The following shows the issue. The section commented // Why is this needed? is a workaround:

package main

import (
    "bytes"
    "crypto/rand"
    "crypto/rsa"
    "crypto/x509"
    "fmt"
    "log"
    "reflect"

    "github.com/ugorji/go/codec"
)

type JSONKey struct {
    Key *rsa.PrivateKey `json:"key,omitempty"`
}

func run() error {
    h := &codec.JsonHandle{}

    err := h.AddExt(reflect.TypeOf(&rsa.PrivateKey{}), 0,
        func(v reflect.Value) ([]byte, error) {
            log.Println("encoding...")
            if reflect.DeepEqual(v.Elem().Interface(), rsa.PrivateKey{}) { // Why is this needed?
                log.Println("found zero value!")
                return nil, nil
            }
            return x509.MarshalPKCS1PrivateKey(v.Interface().(*rsa.PrivateKey)), nil
        },
        func(v reflect.Value, b []byte) error {
            log.Println("decoding...")
            key, err := x509.ParsePKCS1PrivateKey(b)
            if err != nil {
                return err
            }
            v.Elem().Set(reflect.ValueOf(key).Elem())
            return nil
        },
    )
    if err != nil {
        return err
    }

    buf := &bytes.Buffer{}

    {
        var s JSONKey
        s.Key, err = rsa.GenerateKey(rand.Reader, 2048)
        if err != nil {
            return err
        }

        e := codec.NewEncoder(buf, h)
        err = e.Encode(s)
        if err != nil {
            return err
        }

        fmt.Println(buf.String())
    }

    {
        var s JSONKey

        d := codec.NewDecoder(buf, h)
        err = d.Decode(&s)
        if err != nil {
            return err
        }

        fmt.Printf("%#v\n", *s.Key)
    }

    return nil
}

func main() {
    if err := run(); err != nil {
        panic(err)
    }
}

Sample output is:

2019/10/14 15:28:59 encoding...
{"key":"MII..."}
2019/10/14 15:28:59 encoding...
2019/10/14 15:28:59 found zero value!
2019/10/14 15:28:59 decoding...
rsa.PrivateKey{...}

In the above output, I would expect to see the text encoding... once only.

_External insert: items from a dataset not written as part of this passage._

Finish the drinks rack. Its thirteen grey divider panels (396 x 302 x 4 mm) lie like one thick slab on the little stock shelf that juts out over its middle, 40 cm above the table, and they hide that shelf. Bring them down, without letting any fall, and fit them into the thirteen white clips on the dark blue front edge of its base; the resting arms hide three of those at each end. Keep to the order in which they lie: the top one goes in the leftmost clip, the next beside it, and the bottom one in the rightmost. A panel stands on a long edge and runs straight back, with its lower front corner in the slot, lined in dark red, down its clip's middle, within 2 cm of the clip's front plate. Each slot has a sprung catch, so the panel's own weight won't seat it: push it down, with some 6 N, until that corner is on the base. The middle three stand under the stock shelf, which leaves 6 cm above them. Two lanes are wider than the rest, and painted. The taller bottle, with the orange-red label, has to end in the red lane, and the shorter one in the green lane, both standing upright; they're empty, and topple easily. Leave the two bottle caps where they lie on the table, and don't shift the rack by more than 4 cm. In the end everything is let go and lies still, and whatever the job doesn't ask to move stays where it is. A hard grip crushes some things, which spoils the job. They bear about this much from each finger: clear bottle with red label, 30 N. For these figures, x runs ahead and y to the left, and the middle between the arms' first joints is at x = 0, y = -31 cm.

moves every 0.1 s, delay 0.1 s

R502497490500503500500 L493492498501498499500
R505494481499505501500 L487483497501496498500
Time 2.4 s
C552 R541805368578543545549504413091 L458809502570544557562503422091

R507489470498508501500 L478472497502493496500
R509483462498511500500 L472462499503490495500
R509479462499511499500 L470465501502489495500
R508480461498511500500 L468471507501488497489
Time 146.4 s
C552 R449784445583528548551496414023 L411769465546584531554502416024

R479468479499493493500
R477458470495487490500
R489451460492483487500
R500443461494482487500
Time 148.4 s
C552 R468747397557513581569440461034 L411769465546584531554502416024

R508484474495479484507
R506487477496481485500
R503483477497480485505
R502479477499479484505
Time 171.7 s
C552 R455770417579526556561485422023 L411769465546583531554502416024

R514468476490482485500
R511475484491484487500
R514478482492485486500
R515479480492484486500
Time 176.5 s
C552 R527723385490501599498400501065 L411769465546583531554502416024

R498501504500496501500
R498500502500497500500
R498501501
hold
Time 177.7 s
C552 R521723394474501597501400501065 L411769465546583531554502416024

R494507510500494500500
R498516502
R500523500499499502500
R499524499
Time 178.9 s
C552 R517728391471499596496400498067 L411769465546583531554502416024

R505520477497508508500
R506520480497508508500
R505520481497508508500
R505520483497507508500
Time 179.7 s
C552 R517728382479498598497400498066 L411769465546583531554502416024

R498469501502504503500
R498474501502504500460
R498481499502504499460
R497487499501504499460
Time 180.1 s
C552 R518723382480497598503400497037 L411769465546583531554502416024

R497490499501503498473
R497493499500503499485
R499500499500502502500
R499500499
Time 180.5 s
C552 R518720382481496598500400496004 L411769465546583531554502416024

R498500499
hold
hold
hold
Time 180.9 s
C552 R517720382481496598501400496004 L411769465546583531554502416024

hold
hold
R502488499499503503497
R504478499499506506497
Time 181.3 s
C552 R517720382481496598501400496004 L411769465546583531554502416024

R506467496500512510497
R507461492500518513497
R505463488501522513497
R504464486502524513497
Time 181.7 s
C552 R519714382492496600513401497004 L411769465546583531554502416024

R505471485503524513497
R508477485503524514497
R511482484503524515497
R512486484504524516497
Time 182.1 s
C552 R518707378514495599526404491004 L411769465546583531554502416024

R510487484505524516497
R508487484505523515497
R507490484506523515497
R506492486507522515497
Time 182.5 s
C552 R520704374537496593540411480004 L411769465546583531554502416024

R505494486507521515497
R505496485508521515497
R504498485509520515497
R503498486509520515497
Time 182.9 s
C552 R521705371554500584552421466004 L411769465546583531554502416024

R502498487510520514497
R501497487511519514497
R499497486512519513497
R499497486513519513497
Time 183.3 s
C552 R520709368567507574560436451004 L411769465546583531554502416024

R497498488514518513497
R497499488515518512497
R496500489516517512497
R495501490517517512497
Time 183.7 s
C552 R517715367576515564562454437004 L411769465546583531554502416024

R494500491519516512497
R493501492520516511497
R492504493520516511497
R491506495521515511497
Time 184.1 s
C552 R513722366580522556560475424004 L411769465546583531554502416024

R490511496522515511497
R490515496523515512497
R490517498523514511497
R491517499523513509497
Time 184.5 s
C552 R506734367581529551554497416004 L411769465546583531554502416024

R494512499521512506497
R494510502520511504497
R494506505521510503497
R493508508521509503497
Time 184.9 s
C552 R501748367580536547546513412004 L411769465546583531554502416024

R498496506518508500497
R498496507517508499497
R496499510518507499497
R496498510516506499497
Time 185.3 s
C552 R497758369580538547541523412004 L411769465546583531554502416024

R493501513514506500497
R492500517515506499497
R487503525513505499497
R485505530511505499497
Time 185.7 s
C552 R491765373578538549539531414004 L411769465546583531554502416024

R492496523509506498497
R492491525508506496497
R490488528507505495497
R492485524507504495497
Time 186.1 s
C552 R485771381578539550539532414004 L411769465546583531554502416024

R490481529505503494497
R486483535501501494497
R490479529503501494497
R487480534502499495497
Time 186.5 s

ugorji commented 4 years ago

AddExt is deprecated.

Please use SetInterfaceExt instead.

Also, what you have are not the encoder being called twice. But one of the callbacks is being called as part of the machination. I think it gets confusing if you are thinking of a callback as exclusively for encoding or decoding.

For understanding, see https://github.com/ugorji/go/blob/codec/v1.1.7/codec/decode.go#L1812

ugorji commented 4 years ago

Please reply and tag me if you still see an issue here.